In a voice mail sent to partners on Monday morning, Heller Chairman Matthew Larrabee cited conflicts as a key reason for the end of the talks. While industry observers say conflicts were probably a major concern, other considerations may have been involved, they said, noting that differences between the two firms would have required major adjustments on both sides. He also said there was an alternative plan in the works and promised to be more communicative.
The end of talks, first reported on the Above the Law blog, is both good and bad news for Heller, observers said. Heller will retain its culture, which might have drowned in the much-larger Baker firm, but the end of the talks once again raises uncertainty over Heller's status. The firm has lost more than 30 partners this year -- just last week the head of the firm's Washington, D.C., office left for Bingham McCutchen. With the merger now off and partners continuing to leave, pressure is on for the firm to take action by either finding another merger partner soon or demonstrate an effective course of action without a merger.

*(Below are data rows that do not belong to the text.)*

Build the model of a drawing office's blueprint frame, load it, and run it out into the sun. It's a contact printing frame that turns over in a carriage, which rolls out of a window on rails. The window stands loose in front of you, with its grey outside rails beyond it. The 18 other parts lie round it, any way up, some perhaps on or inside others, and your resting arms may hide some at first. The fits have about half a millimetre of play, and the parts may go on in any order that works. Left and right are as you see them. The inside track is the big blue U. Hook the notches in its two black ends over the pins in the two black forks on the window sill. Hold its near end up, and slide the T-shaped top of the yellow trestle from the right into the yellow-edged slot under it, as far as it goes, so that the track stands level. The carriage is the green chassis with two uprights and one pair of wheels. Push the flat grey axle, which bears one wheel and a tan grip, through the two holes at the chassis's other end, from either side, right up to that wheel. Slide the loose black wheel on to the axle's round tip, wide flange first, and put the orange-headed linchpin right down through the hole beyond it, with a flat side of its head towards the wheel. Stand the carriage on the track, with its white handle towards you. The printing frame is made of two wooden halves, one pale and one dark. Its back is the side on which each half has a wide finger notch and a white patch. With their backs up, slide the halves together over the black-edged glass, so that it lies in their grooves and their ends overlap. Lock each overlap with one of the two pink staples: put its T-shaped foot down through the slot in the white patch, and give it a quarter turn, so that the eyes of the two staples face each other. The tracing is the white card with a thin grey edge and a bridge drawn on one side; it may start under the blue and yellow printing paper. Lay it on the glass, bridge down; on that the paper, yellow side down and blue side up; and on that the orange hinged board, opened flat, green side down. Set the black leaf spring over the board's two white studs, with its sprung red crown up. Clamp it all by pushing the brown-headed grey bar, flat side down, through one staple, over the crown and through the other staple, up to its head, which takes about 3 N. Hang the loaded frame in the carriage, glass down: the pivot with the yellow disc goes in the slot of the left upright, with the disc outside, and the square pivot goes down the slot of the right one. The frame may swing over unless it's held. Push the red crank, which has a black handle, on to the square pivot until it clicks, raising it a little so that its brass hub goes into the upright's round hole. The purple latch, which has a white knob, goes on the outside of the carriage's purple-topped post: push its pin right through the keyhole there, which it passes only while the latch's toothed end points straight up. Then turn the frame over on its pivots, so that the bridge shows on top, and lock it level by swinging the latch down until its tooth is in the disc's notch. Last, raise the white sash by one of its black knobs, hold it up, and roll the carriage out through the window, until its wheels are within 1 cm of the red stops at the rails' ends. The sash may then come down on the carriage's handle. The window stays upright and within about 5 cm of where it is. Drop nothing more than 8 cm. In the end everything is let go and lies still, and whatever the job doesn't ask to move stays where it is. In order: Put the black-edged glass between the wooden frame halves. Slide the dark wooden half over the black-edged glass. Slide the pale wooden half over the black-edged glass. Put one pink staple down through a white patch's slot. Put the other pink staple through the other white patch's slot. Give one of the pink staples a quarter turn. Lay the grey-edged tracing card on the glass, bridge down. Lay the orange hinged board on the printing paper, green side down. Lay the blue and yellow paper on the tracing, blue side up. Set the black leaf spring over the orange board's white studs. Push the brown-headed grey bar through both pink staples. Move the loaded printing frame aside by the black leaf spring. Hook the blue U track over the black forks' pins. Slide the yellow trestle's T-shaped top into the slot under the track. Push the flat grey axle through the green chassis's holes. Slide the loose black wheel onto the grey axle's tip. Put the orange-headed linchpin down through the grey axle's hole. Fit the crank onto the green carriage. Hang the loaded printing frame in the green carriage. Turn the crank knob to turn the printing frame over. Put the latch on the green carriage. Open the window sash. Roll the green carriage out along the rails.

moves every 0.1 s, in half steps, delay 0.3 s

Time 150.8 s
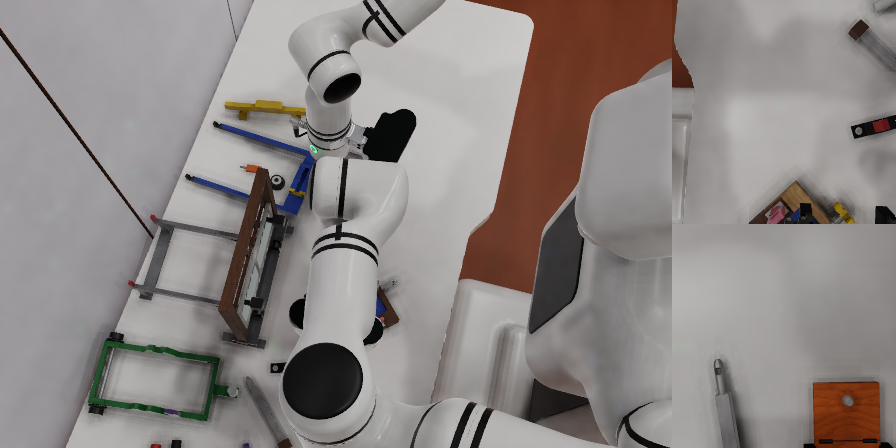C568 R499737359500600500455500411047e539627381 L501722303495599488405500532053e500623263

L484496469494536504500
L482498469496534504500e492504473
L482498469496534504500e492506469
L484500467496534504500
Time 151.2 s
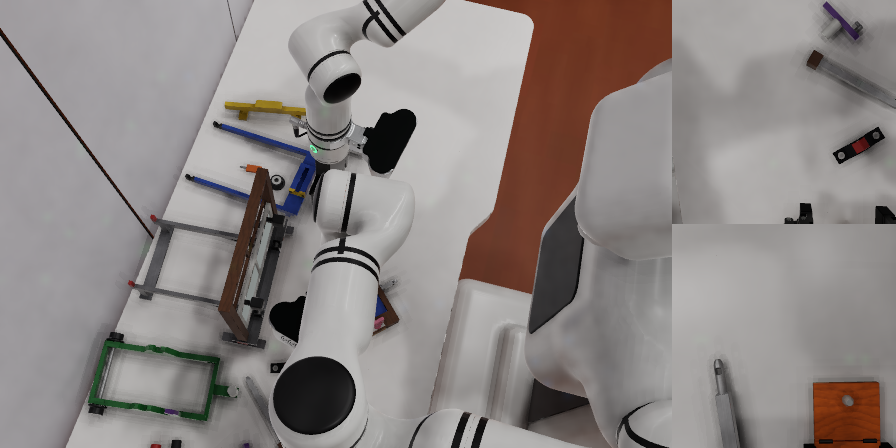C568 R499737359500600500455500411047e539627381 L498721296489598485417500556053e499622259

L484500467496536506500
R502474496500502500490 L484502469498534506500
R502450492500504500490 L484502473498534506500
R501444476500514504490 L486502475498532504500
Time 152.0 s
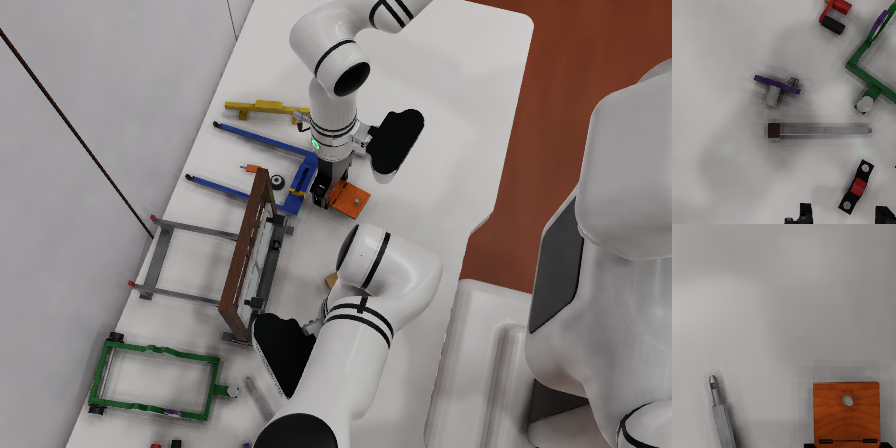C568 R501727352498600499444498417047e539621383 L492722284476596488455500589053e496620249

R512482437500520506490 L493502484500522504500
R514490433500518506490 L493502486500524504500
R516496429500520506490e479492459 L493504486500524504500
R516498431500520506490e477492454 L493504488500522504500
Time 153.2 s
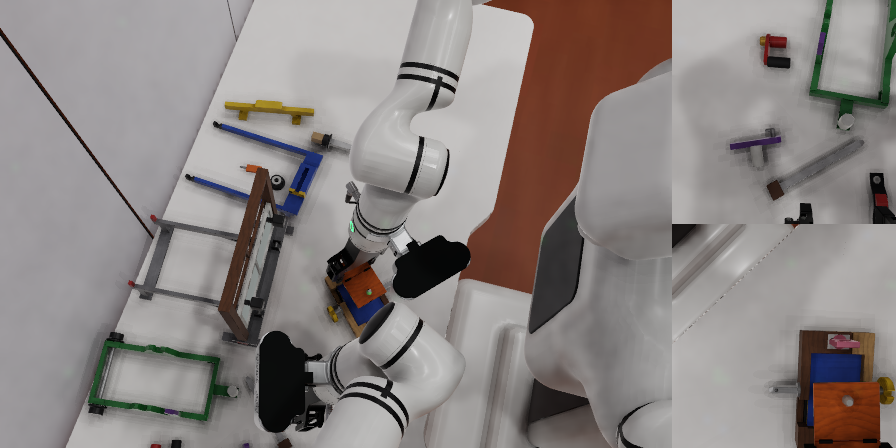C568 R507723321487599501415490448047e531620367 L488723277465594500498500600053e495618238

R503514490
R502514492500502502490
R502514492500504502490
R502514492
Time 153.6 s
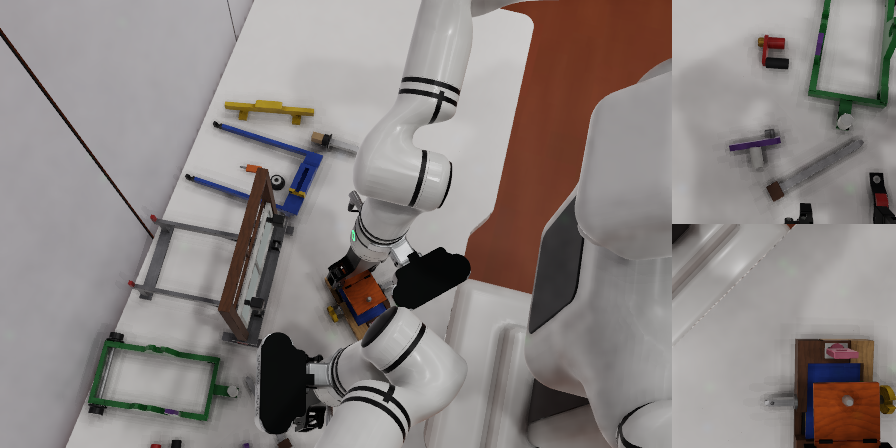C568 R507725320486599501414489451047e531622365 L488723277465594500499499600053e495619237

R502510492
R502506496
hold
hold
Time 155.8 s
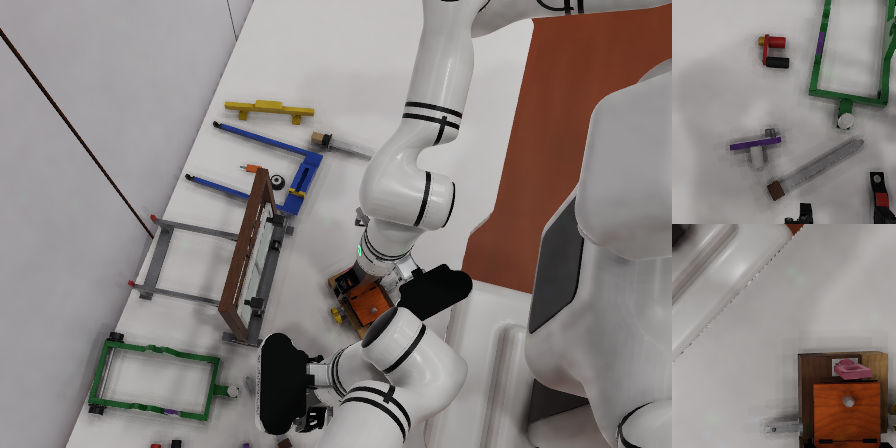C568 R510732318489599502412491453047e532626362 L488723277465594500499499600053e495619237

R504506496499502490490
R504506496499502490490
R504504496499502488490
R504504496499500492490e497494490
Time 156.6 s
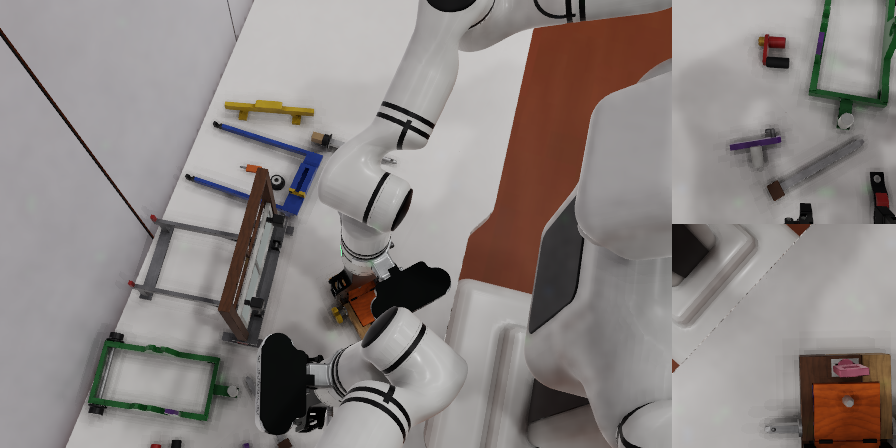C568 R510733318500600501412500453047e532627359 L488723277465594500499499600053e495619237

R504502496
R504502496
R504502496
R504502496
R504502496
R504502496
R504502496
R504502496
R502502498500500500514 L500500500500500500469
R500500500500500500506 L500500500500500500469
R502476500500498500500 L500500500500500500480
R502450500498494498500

"I would say they need to do something fairly quickly," said Stacy Miller, a recruiter with Miller Sabino & Lee in San Francisco. Miller and others said it's important for the firm to wrap up a merger soon to put clients at ease, which, she said, may not be too hard for Heller, "a marquee law firm."
"My sense is that other firms will be contacting Heller, or Heller will be contacting, or could be in conversations with, other firms," said Richard Matthews, a legal recruiter in San Francisco. A source familiar with Heller said the firm has other candidates in line. Heller Managing Partner Robert Hubbell and a firm spokesman declined to comment on Monday, as did a spokesman for Baker & McKenzie.

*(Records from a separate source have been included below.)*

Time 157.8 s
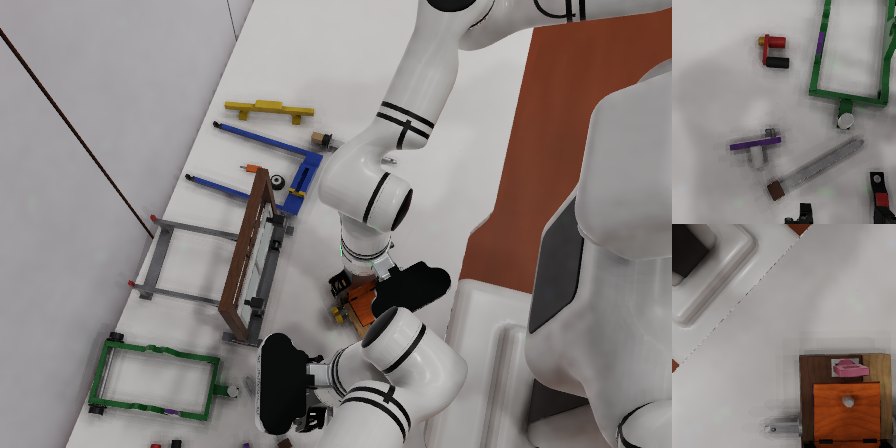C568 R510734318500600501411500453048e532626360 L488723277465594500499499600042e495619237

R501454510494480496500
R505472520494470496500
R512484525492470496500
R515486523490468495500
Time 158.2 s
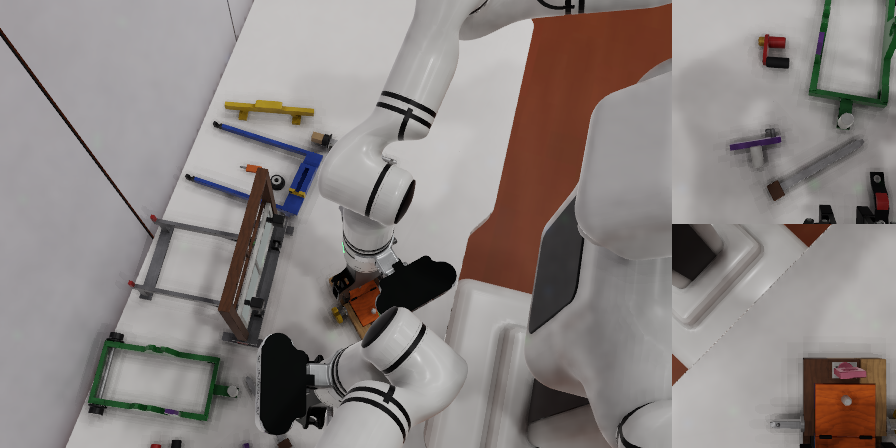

A Heller-Baker merger would have created a 4,000-lawyer firm, with Heller contributing about 650 lawyers -- fewer than Baker's current number of equity partners. At face value, the merger made sense. The two firms seemed to match up well on partner salaries, with only a $60,000 difference between the profits per partner reported by each firm in 2007, which hovered around $1 million. That might not be the case in 2008, though, observers said. Baker's PPP is rising, a source familiar with the firm's financial information said.
And while there were major conflicts -- such as which firm's insurance practice would survive a merger, with Heller representing policyholders in insurance fights -- industry observers were skeptical that conflicts were the sole reason the talks were abandoned.
"They are there, there's no question about it, but if you want a merger, in most cases you can work around a conflict situation one way or another," said Friedrich Blase, a consultant with Kerma Partners in New York.
It was rumored that Baker, which has two tiers of partnership, wanted Heller to de-equitize some partners, something that would have met resistance within the firm.
There are concerns over how the end of the long-rumored talks will affect Heller, with some recruiters pointing to failed talks between Orrick, Herrington & Sutcliffe and Dewey Ballantine, which ended with Dewey losing some lawyers, and between Baker and Coudert Brothers, which ended with the dissolution of Coudert.
"Are you going to see partners disappearing in the next two weeks, and maybe whole offices disappearing? Or are you going to see a relatively stable period as you saw with Dewey after the merger collapsed?" asked Blase, who added that he didn't expect to see Heller face the same difficulty those firms did after failed talks.
"Can they pull off another merger? Yes," he said. But still, "the hawks are gathering," Blase said, and the firm will have a hard time fighting them off.
"Heller has a huge upward battle to pull off another merger or to come back somehow with the diminished partnership that they already have."